Finally, there are certainly other ways to promote public health and gender equality less
burdensome on religious liberty, and the government has not carried its burden of demonstrating
that it cannot achieve its policy goals in ways less damaging to religious-exercise rights. PreKorte, the government maintained that the accommodation provides the least restrictive means
because the self certification requires the plaintiffs to act just as they would without the
mandate—by informing their TPAs or insurers that coverage should not include certain
contraceptive services. But the argument falls short. First, the government has made exemptions
from the coverage requirements for other employers, like the Diocese, without requiring the
same form of self certification (and resulting consequences), despite the fact that plaintiffs share
32
the same legitimate claim to the free exercise of religion as those exempted as religious
employers. And second, the self certification process created in the accommodation (and being
avoided by the Diocese and Catholic Charities at great expense) essentially transforms a
voluntary act that plaintiffs may have utilized to ensure that the objectionable services are not
provided, consistent with their religious beliefs, into a compelled act that they sincerely believe
provides and promotes conduct that is forbidden by their religious beliefs. See Roman Catholic
Archdiocese of New York, No. 1:12-cv-02542-BMC, 2013 WL 6579764, at *14. And so the
nature of the act itself has changed, not merely the consequences of that act.
And as identified in Korte and as offered by plaintiffs in the instant action, there are
many ways to increase access to free contraception without doing damage to the religious-liberty
rights of conscientious objectors. For instance, the government can provide a “public option” for
contraception insurance; it can give tax incentives or grants to contraception suppliers to provide
these medications and services at no cost to consumers; and it can give tax incentives to
consumers of contraception and sterilization services—all without requiring plaintiffs to self
certify their religious objections to the contraception mandate and thereby directly facilitate
access to objectionable contraceptive services to be arranged or paid for by third parties. Simply
because these options may make it more difficult for the government to administer the
regulations in a manner that would achieve the government’s stated interests, greater efficacy
does not equate to the least restrictive means. See Zubik, 2013 WL 6118696 at *23. And as the
government has conceded in the instant case, Korte has recently made clear that its regulations
fail the strict scrutiny analysis.
Bearing in mind that at this stage the court need not be certain about the outcome of the
33
case to grant a preliminary injunction, the Court concludes the plaintiffs have shown some
reasonable likelihood of success on the merits relative to their RFRA claim. See S.E.C. v. Lauer,
52 F.3d 667, 671 (7th Cir. 1995) (“The case is before us on an appeal from the grant of a
preliminary injunction, and as is too familiar to require citation such a grant is proper even if the
district judge is uncertain about the defendant's liability.”).

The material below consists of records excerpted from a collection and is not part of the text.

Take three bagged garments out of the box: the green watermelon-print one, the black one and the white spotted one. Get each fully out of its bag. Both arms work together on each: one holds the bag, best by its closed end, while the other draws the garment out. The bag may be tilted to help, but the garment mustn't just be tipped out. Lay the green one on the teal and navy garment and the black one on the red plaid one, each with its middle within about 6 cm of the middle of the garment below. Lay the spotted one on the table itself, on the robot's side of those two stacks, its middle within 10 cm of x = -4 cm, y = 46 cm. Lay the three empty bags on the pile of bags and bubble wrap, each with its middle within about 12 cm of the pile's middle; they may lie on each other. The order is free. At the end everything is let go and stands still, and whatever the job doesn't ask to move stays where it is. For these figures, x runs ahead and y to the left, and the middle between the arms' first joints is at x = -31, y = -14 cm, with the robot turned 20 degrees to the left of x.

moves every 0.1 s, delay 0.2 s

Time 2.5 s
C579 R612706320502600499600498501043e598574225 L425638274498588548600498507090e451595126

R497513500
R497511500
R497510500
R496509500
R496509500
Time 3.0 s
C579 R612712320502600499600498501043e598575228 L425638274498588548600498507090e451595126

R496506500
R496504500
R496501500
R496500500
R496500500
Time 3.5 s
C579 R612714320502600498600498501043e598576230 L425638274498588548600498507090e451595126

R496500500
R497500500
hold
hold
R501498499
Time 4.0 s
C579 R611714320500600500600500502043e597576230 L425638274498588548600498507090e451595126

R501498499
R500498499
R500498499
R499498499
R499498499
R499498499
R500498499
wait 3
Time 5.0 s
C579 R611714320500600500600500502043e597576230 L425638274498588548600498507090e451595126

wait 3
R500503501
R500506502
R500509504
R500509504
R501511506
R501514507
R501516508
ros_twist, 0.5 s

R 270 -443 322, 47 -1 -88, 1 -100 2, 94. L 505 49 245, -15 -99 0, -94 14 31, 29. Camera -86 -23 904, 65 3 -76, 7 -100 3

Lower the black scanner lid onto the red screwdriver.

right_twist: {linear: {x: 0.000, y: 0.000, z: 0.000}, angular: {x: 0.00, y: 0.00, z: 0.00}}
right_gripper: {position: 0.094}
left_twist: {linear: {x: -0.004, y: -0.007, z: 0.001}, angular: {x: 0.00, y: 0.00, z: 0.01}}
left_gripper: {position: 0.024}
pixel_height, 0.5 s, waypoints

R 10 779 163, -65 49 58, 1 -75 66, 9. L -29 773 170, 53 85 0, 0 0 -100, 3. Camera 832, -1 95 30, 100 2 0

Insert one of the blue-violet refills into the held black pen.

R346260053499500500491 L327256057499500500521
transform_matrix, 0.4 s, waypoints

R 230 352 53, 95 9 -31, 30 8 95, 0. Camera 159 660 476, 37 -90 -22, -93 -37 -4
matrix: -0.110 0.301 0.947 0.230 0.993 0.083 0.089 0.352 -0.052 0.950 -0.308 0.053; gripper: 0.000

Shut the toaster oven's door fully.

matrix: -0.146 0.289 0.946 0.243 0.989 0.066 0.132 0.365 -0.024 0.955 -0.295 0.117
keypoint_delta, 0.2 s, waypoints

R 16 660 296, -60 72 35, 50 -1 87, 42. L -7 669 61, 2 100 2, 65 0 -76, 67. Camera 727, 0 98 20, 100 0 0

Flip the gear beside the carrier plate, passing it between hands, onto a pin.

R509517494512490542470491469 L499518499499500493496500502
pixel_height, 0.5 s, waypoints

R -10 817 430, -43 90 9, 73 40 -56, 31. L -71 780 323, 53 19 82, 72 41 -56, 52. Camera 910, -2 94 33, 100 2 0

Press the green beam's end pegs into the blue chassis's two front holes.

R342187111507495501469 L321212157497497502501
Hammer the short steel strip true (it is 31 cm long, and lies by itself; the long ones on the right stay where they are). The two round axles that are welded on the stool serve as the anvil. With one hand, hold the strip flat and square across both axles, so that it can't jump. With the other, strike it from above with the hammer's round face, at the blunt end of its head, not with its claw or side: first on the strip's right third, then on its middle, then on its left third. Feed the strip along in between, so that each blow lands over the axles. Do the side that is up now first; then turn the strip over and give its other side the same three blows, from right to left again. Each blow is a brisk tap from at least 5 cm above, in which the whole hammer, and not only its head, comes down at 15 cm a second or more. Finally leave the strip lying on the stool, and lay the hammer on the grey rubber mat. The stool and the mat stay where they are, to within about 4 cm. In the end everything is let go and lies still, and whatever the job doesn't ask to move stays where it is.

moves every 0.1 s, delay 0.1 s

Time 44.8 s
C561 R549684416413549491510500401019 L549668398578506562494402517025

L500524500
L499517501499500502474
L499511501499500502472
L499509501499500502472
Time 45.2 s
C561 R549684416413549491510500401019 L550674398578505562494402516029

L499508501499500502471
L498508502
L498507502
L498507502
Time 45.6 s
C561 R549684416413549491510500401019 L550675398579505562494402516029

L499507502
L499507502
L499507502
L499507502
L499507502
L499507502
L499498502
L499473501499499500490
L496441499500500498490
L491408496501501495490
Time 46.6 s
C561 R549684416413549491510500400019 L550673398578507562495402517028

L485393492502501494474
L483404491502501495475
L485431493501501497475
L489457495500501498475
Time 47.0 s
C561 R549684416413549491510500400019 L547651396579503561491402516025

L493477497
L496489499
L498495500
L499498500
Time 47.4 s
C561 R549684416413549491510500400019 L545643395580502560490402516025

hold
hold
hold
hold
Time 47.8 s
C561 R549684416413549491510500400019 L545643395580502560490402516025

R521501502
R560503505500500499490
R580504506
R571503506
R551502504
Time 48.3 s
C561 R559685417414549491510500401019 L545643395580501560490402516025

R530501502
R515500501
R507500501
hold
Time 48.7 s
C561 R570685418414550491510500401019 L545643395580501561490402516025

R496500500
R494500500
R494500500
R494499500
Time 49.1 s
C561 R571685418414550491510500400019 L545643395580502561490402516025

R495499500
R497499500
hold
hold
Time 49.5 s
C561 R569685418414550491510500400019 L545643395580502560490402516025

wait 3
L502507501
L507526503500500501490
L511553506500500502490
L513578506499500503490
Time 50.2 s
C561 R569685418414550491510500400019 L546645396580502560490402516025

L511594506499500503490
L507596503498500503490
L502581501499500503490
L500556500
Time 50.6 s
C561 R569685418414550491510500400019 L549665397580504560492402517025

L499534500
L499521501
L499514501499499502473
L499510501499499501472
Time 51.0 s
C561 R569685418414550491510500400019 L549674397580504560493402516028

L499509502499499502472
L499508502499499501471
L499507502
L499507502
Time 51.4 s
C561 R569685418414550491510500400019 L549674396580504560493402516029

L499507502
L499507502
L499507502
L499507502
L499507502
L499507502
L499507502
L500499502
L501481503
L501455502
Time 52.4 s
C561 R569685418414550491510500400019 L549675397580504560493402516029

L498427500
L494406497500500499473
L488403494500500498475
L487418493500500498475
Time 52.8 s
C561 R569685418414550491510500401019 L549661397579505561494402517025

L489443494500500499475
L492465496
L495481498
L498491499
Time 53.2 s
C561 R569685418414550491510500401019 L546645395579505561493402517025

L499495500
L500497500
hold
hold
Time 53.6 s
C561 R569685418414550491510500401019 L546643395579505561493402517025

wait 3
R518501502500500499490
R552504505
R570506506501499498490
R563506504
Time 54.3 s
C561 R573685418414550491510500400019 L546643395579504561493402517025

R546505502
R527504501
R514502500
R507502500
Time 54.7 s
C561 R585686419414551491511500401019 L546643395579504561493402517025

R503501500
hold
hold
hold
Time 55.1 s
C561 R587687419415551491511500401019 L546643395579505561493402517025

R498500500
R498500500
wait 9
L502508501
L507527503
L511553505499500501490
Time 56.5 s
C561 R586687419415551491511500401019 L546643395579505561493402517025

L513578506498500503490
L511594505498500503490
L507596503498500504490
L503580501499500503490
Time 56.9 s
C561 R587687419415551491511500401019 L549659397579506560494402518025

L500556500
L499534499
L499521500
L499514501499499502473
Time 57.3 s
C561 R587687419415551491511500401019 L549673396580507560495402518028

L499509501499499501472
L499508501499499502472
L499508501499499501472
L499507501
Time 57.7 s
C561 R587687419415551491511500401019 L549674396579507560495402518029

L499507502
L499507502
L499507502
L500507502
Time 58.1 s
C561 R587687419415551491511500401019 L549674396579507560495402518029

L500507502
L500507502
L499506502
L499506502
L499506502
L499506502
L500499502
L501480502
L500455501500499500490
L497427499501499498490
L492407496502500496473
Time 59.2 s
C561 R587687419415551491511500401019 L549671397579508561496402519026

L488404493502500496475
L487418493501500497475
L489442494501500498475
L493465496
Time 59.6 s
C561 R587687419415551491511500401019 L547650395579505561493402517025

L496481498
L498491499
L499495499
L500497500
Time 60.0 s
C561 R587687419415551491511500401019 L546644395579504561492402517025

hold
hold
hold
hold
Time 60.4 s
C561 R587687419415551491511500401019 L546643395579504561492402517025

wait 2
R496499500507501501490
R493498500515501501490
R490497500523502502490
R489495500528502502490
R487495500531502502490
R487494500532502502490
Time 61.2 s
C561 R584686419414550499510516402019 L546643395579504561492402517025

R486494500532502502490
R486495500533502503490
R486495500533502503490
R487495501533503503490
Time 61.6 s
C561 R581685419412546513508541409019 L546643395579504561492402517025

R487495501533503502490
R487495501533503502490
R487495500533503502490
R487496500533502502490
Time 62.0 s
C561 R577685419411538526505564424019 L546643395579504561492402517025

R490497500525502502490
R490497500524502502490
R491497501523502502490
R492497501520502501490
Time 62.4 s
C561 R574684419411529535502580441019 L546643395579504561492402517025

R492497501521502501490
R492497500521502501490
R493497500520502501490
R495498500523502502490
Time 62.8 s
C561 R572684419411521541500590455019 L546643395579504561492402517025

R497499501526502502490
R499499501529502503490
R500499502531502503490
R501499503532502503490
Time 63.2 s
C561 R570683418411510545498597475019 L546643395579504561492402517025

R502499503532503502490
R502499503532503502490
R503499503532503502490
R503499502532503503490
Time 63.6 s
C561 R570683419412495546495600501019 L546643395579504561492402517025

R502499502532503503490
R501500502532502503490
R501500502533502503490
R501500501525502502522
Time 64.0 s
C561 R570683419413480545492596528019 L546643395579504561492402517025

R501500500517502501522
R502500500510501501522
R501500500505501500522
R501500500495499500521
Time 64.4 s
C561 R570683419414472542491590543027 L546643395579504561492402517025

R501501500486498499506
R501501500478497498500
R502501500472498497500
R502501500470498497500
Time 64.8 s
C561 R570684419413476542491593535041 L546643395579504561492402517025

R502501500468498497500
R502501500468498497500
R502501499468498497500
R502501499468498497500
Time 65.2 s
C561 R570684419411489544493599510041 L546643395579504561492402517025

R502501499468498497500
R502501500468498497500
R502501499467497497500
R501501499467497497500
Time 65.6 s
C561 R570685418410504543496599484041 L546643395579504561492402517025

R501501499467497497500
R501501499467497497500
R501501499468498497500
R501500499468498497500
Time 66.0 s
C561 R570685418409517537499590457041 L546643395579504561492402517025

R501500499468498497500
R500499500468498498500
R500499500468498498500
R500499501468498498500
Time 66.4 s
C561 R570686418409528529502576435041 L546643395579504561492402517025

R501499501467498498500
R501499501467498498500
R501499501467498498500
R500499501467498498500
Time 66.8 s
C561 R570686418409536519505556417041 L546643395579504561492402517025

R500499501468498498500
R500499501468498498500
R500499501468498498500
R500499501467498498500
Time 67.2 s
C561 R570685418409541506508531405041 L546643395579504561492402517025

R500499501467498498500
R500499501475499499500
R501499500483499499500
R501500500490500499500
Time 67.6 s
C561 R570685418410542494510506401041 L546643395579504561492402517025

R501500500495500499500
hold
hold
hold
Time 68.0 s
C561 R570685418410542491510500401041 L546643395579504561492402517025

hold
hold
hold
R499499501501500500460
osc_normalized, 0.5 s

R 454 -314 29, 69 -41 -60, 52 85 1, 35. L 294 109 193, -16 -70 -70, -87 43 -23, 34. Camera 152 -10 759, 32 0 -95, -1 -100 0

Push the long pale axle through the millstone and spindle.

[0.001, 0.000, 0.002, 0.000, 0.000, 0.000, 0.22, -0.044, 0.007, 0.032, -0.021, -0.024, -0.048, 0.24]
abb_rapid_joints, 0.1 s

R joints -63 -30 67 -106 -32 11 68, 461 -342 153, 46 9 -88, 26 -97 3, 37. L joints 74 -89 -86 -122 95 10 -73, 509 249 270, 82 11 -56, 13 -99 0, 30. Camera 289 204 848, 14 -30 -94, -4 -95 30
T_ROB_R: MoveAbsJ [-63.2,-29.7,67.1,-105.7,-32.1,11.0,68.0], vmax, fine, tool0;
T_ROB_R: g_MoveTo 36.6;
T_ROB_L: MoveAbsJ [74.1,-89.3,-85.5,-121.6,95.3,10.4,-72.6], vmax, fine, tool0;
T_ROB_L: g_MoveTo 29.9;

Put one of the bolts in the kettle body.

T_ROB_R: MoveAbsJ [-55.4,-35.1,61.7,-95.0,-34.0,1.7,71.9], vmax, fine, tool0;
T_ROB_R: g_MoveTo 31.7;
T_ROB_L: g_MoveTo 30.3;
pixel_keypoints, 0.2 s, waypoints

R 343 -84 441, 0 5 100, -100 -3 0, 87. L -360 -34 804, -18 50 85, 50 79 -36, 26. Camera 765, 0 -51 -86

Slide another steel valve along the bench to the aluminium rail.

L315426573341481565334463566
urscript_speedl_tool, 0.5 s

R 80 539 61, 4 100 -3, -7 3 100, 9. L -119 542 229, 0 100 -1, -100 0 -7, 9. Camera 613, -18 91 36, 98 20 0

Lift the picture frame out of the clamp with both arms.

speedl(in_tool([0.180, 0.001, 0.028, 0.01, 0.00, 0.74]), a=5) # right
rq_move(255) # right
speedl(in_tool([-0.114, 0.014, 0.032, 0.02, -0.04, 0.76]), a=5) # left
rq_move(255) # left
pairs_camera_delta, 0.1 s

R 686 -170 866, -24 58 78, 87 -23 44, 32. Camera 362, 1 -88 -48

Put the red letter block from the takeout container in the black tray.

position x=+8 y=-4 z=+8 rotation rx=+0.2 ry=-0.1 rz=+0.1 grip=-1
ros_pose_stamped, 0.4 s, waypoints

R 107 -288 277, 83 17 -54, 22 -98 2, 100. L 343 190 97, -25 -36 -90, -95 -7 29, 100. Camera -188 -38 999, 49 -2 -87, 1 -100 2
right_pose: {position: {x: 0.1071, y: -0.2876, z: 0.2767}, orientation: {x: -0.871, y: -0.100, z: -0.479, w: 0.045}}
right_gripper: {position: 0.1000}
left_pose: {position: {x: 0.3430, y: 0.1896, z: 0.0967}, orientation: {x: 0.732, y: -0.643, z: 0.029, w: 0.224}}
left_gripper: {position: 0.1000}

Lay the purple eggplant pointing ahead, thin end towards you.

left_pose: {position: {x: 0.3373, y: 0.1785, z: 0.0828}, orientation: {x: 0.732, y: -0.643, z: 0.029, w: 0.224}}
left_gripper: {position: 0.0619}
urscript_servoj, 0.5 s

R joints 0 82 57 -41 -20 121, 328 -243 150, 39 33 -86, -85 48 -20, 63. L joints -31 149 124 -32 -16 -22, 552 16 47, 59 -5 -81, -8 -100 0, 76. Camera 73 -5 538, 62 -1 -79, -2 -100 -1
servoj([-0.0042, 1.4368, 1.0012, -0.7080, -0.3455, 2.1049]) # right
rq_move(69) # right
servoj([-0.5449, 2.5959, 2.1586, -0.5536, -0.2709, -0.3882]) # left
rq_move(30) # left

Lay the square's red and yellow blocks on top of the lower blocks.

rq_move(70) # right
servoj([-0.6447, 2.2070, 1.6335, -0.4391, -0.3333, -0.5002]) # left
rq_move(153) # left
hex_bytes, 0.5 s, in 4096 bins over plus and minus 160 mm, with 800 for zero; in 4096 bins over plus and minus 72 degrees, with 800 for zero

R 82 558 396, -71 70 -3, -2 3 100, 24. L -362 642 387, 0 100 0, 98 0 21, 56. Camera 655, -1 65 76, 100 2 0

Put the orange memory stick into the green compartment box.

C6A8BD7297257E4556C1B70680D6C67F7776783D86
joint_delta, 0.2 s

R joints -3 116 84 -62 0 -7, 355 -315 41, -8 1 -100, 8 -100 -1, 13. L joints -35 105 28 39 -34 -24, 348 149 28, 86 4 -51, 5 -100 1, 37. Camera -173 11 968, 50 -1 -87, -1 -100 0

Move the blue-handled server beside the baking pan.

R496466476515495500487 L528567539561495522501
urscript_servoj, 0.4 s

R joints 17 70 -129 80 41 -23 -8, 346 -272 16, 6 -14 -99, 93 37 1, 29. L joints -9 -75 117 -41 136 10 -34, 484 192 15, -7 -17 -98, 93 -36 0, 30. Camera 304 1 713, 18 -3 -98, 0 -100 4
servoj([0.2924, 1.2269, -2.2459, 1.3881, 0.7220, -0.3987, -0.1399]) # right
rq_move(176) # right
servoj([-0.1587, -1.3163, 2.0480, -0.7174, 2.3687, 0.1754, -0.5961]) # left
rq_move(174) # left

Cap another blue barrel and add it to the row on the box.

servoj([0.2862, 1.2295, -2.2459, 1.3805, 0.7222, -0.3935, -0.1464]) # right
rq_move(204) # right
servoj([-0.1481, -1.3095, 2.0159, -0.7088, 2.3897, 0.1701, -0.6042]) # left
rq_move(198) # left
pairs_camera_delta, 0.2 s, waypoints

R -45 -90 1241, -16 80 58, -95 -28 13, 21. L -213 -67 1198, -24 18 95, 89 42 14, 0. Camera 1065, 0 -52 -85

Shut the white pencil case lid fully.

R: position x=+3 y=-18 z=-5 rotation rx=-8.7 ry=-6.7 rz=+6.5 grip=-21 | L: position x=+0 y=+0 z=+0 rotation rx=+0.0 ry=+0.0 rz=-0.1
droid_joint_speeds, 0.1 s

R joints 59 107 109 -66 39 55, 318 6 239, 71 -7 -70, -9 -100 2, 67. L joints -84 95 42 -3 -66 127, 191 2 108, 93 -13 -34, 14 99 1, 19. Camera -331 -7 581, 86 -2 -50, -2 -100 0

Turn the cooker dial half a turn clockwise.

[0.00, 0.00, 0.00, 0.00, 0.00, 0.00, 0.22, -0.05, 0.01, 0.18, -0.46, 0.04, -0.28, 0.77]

Adequate Remedy at Law and Irreparable Harm
Although the claim is statutory, RFRA protects First Amendment free-exercise rights,
and “in First Amendment cases, ‘the likelihood of success on the merits will often be the
determinative factor.’” Korte, 735 F.3d at 666 (citing ACLU of Ill. v. Alvarez, 679 F.3d 583, 589
(7th Cir. 2012) (quoting Joelner v. Village of Washington Park, Ill., 378 F.3d 613, 620 (7th Cir.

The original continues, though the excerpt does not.